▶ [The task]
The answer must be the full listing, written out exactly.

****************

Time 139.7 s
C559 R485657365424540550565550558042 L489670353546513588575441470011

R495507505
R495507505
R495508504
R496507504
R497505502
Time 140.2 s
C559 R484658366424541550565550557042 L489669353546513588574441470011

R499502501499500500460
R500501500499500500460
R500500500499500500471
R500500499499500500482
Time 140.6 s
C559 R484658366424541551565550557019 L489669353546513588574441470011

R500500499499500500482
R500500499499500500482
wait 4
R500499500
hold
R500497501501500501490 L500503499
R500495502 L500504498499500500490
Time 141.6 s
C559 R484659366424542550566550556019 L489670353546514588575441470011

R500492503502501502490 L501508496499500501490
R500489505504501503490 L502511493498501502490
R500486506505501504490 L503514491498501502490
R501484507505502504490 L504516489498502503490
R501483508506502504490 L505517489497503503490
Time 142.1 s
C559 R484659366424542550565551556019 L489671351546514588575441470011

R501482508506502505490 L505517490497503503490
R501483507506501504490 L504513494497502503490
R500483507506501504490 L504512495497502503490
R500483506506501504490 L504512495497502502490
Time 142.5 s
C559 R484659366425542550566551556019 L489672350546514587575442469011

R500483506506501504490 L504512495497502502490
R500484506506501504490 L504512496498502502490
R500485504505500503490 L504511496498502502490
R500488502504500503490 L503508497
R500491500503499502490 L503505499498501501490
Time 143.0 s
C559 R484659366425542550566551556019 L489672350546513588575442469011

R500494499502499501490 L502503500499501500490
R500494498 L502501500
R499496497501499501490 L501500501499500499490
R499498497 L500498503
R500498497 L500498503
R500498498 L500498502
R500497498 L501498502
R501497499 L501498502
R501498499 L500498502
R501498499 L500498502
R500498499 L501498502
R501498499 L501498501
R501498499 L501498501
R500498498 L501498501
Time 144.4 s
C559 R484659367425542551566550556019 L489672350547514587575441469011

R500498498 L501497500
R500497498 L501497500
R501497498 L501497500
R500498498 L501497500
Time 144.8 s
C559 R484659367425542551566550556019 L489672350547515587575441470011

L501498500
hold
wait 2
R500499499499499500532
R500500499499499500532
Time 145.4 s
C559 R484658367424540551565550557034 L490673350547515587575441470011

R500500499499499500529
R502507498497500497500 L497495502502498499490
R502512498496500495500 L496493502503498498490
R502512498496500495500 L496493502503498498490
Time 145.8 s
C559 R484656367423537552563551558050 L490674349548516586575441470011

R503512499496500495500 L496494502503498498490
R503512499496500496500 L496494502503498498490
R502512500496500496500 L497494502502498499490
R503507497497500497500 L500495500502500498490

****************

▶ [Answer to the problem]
Time 139.7 s
C559 R485657365424540550565550558042 L489670353546513588575441470011

R495507505
R495507505
R495508504
R496507504
R497505502
Time 140.2 s
C559 R484658366424541550565550557042 L489669353546513588574441470011

R499502501499500500460
R500501500499500500460
R500500500499500500471
R500500499499500500482
Time 140.6 s
C559 R484658366424541551565550557019 L489669353546513588574441470011

R500500499499500500482
R500500499499500500482
wait 4
R500499500
hold
R500497501501500501490 L500503499
R500495502 L500504498499500500490
Time 141.6 s
C559 R484659366424542550566550556019 L489670353546514588575441470011

R500492503502501502490 L501508496499500501490
R500489505504501503490 L502511493498501502490
R500486506505501504490 L503514491498501502490
R501484507505502504490 L504516489498502503490
R501483508506502504490 L505517489497503503490
Time 142.1 s
C559 R484659366424542550565551556019 L489671351546514588575441470011

R501482508506502505490 L505517490497503503490
R501483507506501504490 L504513494497502503490
R500483507506501504490 L504512495497502503490
R500483506506501504490 L504512495497502502490
Time 142.5 s
C559 R484659366425542550566551556019 L489672350546514587575442469011

R500483506506501504490 L504512495497502502490
R500484506506501504490 L504512496498502502490
R500485504505500503490 L504511496498502502490
R500488502504500503490 L503508497
R500491500503499502490 L503505499498501501490
Time 143.0 s
C559 R484659366425542550566551556019 L489672350546513588575442469011

R500494499502499501490 L502503500499501500490
R500494498 L502501500
R499496497501499501490 L501500501499500499490
R499498497 L500498503
R500498497 L500498503
R500498498 L500498502
R500497498 L501498502
R501497499 L501498502
R501498499 L500498502
R501498499 L500498502
R500498499 L501498502
R501498499 L501498501
R501498499 L501498501
R500498498 L501498501
Time 144.4 s
C559 R484659367425542551566550556019 L489672350547514587575441469011

R500498498 L501497500
R500497498 L501497500
R501497498 L501497500
R500498498 L501497500
Time 144.8 s
C559 R484659367425542551566550556019 L489672350547515587575441470011

L501498500
hold
wait 2
R500499499499499500532
R500500499499499500532
Time 145.4 s
C559 R484658367424540551565550557034 L490673350547515587575441470011

R500500499499499500529
R502507498497500497500 L497495502502498499490
R502512498496500495500 L496493502503498498490
R502512498496500495500 L496493502503498498490
Time 145.8 s
C559 R484656367423537552563551558050 L490674349548516586575441470011

R503512499496500495500 L496494502503498498490
R503512499496500496500 L496494502503498498490
R502512500496500496500 L497494502502498499490
R503507497497500497500 L500495500502500498490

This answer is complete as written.